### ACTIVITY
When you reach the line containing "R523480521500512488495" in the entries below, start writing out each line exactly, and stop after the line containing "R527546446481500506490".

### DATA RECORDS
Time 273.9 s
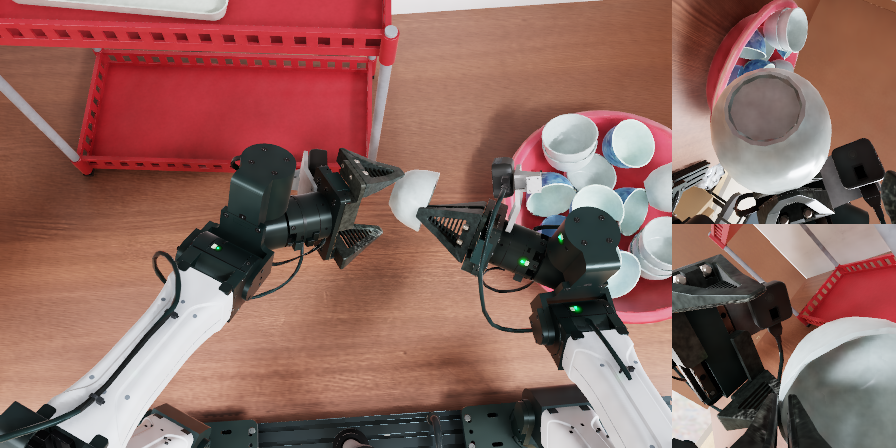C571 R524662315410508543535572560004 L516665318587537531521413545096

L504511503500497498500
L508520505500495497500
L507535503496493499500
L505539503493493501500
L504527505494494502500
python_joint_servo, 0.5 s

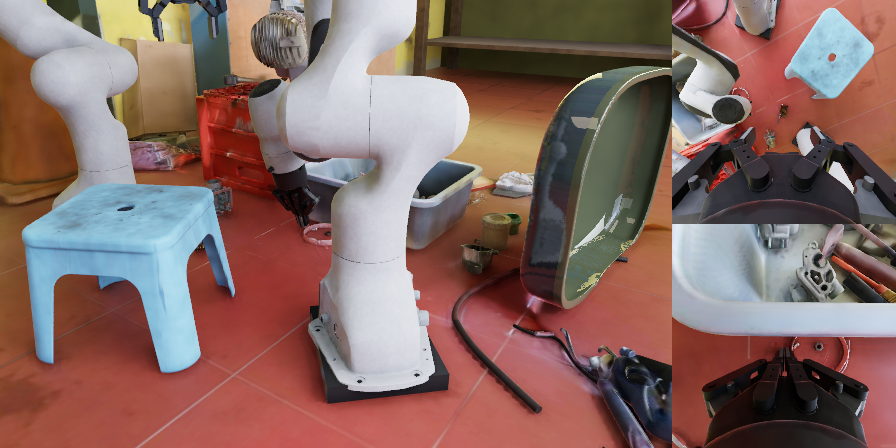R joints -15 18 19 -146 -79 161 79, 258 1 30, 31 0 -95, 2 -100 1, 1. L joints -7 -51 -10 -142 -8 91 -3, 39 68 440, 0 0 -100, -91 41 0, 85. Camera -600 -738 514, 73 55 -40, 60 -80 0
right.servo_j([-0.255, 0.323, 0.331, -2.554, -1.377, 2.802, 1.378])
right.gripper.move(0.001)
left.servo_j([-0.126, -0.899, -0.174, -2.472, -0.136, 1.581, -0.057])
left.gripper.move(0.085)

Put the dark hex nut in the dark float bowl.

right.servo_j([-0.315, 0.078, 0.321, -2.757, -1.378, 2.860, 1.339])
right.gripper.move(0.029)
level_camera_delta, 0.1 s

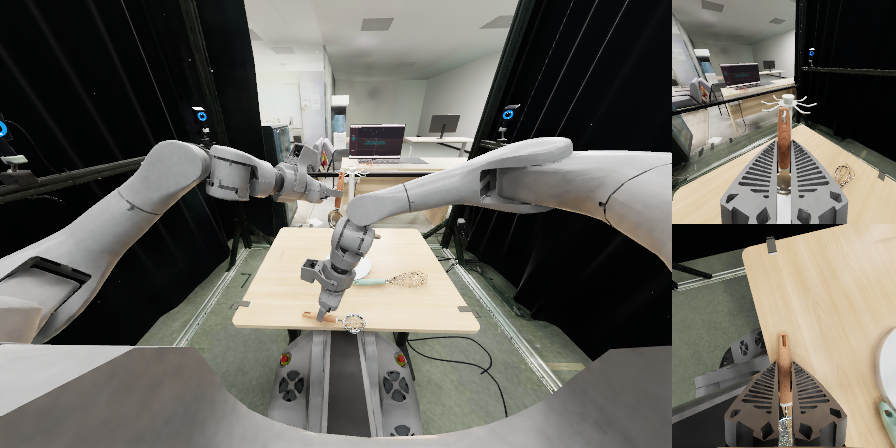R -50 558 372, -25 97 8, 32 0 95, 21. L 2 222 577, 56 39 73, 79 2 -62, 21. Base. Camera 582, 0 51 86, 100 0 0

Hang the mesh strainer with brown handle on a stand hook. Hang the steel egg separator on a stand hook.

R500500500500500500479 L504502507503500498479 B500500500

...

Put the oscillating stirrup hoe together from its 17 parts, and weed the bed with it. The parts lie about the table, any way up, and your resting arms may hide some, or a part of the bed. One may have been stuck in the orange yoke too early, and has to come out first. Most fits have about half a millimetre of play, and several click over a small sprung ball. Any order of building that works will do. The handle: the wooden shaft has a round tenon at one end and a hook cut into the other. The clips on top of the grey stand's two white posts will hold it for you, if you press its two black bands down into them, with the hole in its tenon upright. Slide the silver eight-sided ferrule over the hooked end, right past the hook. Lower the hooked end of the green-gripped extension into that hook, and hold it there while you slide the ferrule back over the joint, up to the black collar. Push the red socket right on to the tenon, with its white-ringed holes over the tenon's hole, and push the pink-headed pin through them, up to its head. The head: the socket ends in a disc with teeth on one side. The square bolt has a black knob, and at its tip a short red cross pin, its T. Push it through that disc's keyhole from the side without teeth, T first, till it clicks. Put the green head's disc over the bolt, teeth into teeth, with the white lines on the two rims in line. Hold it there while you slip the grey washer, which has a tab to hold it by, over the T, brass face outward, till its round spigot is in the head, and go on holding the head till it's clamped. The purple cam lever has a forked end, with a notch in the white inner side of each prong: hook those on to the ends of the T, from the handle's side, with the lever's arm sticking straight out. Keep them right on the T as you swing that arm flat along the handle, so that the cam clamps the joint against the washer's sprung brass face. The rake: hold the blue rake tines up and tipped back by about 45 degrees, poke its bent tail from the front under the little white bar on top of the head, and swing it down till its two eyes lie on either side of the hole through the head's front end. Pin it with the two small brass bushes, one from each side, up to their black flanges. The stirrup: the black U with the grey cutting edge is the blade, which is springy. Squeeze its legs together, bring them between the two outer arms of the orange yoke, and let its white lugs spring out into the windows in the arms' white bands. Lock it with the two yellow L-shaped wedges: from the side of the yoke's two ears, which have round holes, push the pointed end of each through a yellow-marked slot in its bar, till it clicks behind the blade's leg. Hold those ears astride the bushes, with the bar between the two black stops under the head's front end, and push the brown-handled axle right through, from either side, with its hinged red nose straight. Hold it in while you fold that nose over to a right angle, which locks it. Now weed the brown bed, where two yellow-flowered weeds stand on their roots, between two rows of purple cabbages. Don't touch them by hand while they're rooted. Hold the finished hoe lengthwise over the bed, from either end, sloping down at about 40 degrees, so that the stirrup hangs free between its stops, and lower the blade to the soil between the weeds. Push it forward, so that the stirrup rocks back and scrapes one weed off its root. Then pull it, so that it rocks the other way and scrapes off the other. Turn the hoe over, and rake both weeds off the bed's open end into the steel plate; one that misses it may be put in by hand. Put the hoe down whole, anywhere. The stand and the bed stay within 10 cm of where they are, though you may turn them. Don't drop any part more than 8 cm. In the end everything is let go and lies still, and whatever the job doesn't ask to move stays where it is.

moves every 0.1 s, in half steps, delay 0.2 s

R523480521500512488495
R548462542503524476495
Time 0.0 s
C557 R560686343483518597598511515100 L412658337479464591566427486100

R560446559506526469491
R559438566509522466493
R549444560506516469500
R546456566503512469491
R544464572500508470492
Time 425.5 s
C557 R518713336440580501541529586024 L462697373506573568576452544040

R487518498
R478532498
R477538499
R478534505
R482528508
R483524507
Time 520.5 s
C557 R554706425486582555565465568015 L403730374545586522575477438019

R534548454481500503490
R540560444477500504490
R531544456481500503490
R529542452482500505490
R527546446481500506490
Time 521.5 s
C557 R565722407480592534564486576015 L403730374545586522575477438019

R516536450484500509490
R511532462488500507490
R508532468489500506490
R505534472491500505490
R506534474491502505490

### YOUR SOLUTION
R523480521500512488495
R548462542503524476495
Time 0.0 s
C557 R560686343483518597598511515100 L412658337479464591566427486100

R560446559506526469491
R559438566509522466493
R549444560506516469500
R546456566503512469491
R544464572500508470492
Time 425.5 s
C557 R518713336440580501541529586024 L462697373506573568576452544040

R487518498
R478532498
R477538499
R478534505
R482528508
R483524507
Time 520.5 s
C557 R554706425486582555565465568015 L403730374545586522575477438019

R534548454481500503490
R540560444477500504490
R531544456481500503490
R529542452482500505490
R527546446481500506490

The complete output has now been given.